When boiling water, a hot plate takes an average of 9 minutes and 47 seconds to boil 100 milliliters of water. Assume the temperature in the lab is 75 degrees Fahrenheit. The hot plate is rated to provide 195 watts. How efficient is the hot plate?
Thanks.
To determine the efficiency of the hot plate, we need to calculate the amount of energy it requires to bring the water to boiling point, and then compare it to the amount of energy the hot plate provides.
First, we need to convert the given time to seconds:
9 minutes = 9 x 60 seconds = 540 seconds
47 seconds = 47 seconds
The total time to boil the water is therefore 540 + 47 = 587 seconds.

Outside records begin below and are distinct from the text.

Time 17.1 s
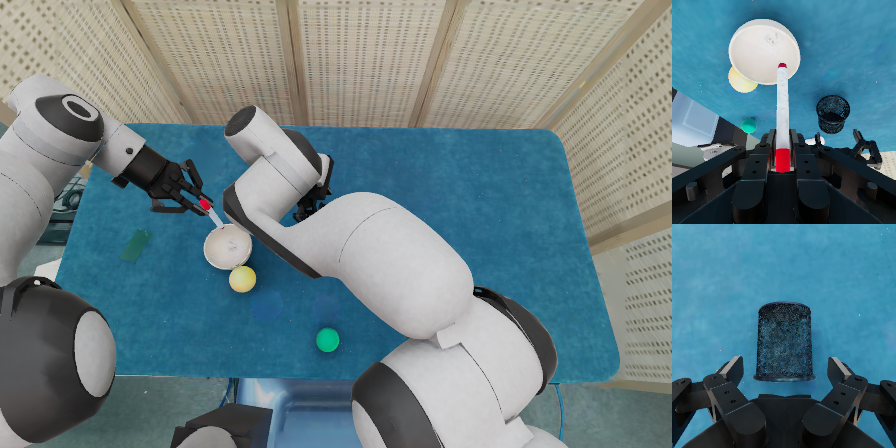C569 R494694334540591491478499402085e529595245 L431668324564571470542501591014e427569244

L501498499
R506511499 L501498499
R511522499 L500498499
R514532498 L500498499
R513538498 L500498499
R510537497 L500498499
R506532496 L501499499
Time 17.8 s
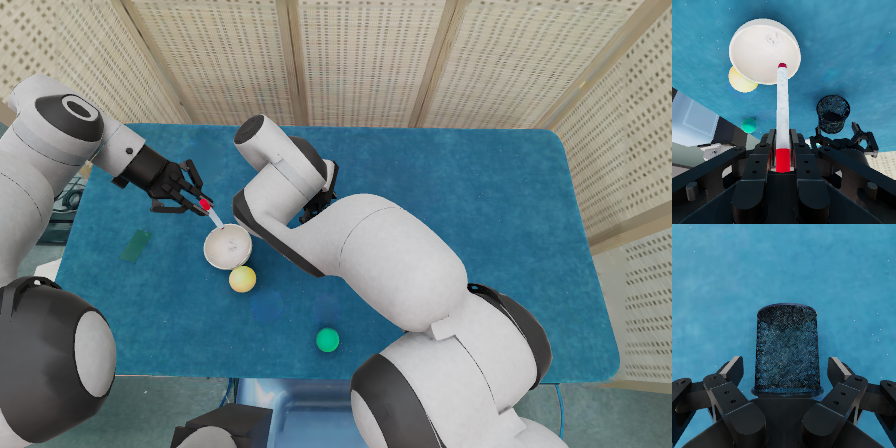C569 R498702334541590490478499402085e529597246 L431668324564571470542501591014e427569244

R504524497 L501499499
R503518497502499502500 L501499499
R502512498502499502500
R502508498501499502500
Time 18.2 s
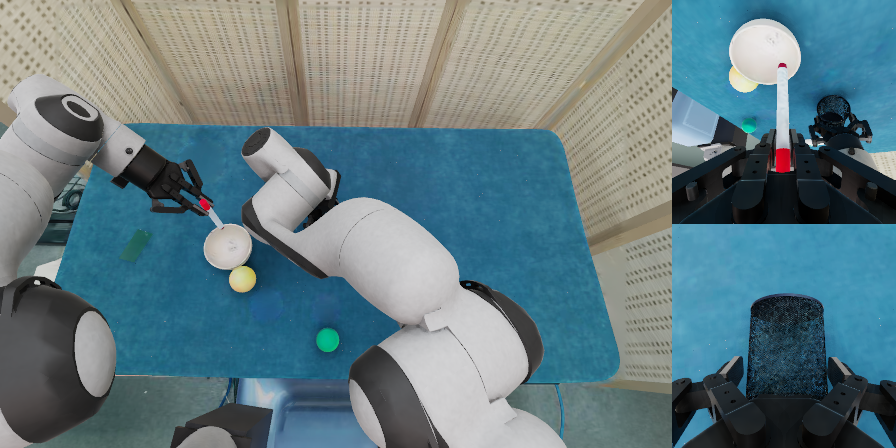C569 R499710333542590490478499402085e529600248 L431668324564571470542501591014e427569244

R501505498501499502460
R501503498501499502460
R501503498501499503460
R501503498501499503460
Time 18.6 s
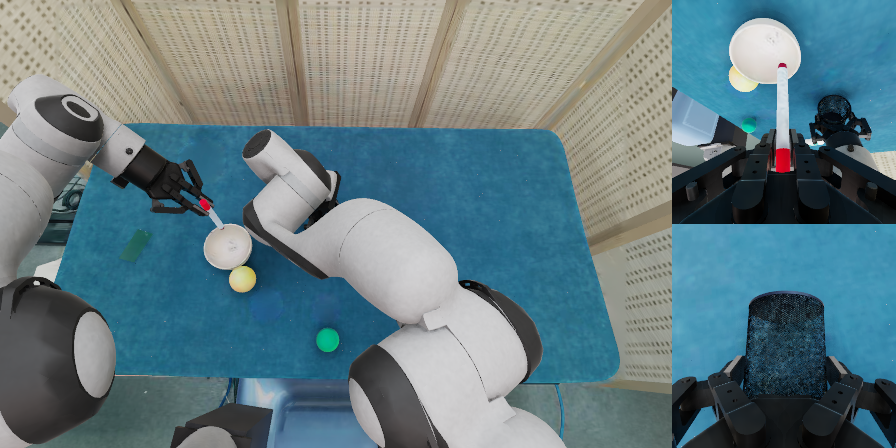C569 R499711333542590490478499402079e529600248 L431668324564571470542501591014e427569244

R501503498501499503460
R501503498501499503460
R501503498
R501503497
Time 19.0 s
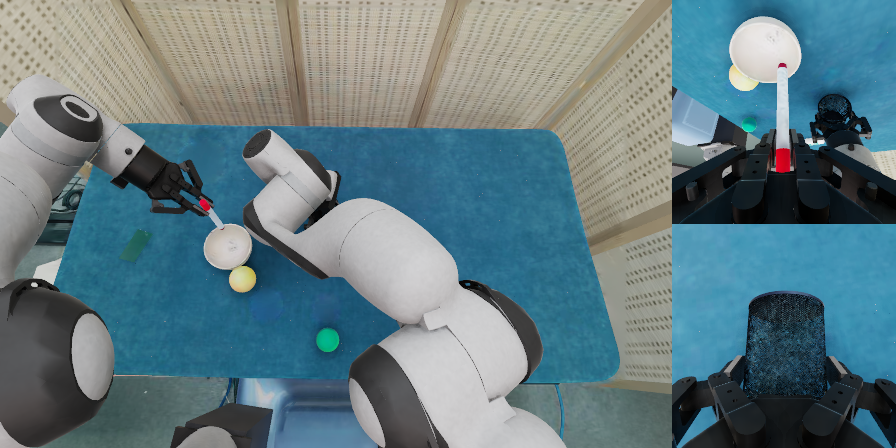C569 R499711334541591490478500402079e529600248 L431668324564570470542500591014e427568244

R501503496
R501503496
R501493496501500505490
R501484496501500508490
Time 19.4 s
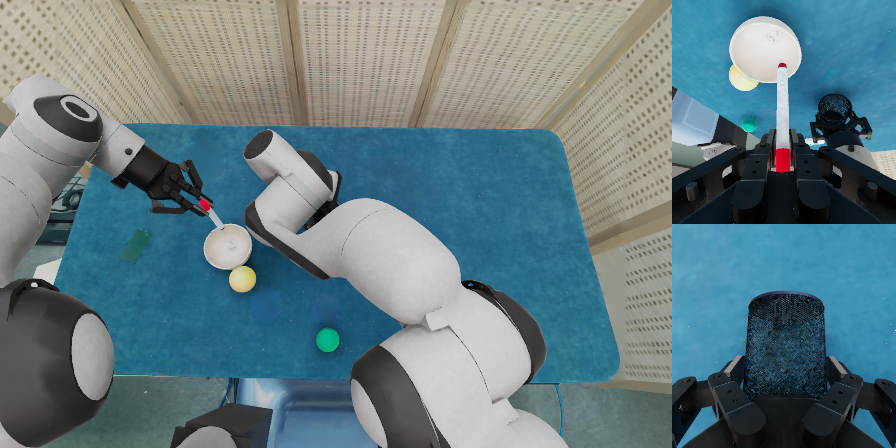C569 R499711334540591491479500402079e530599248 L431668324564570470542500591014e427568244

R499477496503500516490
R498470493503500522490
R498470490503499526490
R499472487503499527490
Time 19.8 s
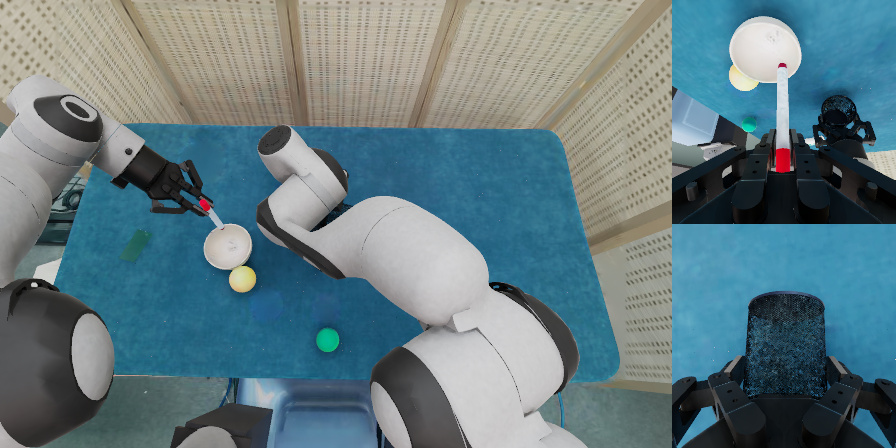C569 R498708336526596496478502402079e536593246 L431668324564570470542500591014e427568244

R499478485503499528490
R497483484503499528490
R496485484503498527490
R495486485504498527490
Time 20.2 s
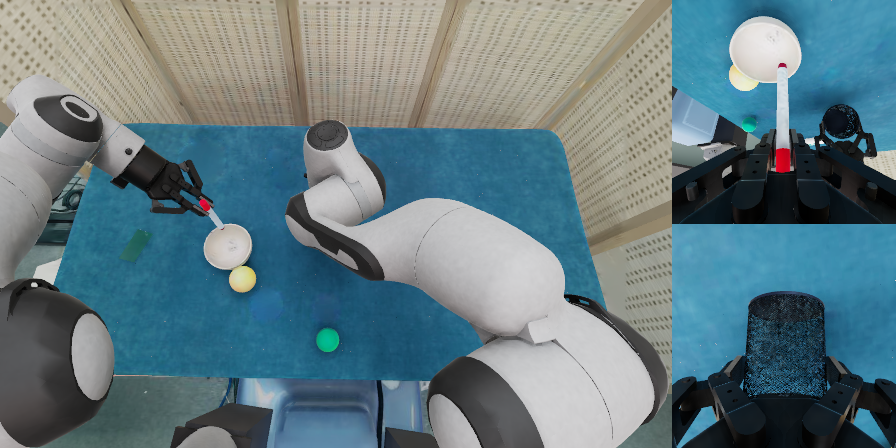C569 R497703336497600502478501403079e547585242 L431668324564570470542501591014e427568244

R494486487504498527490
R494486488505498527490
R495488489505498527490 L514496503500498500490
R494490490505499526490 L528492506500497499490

Next, we need to calculate the energy required to heat the water. We can use the formula:
Energy = mass x specific heat capacity x change in temperature
In this case, the mass of water is 100 milliliters, which is equivalent to 100 grams (since the density of water is 1 gram/cm³).
The specific heat capacity of water is approximately 4.18 J/g°C.
The change in temperature is the final boiling temperature minus the initial room temperature:
Final temperature = 100 degrees Celsius
Initial temperature = 75 degrees Fahrenheit = 23.9 degrees Celsius
Change in temperature = 100 - 23.9 = 76.1 degrees Celsius
Now, let's calculate the energy required:
Energy = 100 g x 4.18 J/g°C x 76.1°C = 31423.8 J
To determine the efficiency, we need to compare the energy provided by the hot plate to the energy required to heat the water.
The power provided by the hot plate is given as 195 watts, and the time taken to boil the water is 587 seconds.
Energy provided = Power x Time = 195 watts x 587 seconds = 114165 watts-second (Joules)
Finally, we can calculate the efficiency by dividing the energy required by the energy provided, and then converting it into a percentage:
Efficiency = (Energy provided / Energy required) x 100
= (114165 J / 31423.8 J) x 100
= 363.35%
So, the efficiency of the hot plate is approximately 363.35%.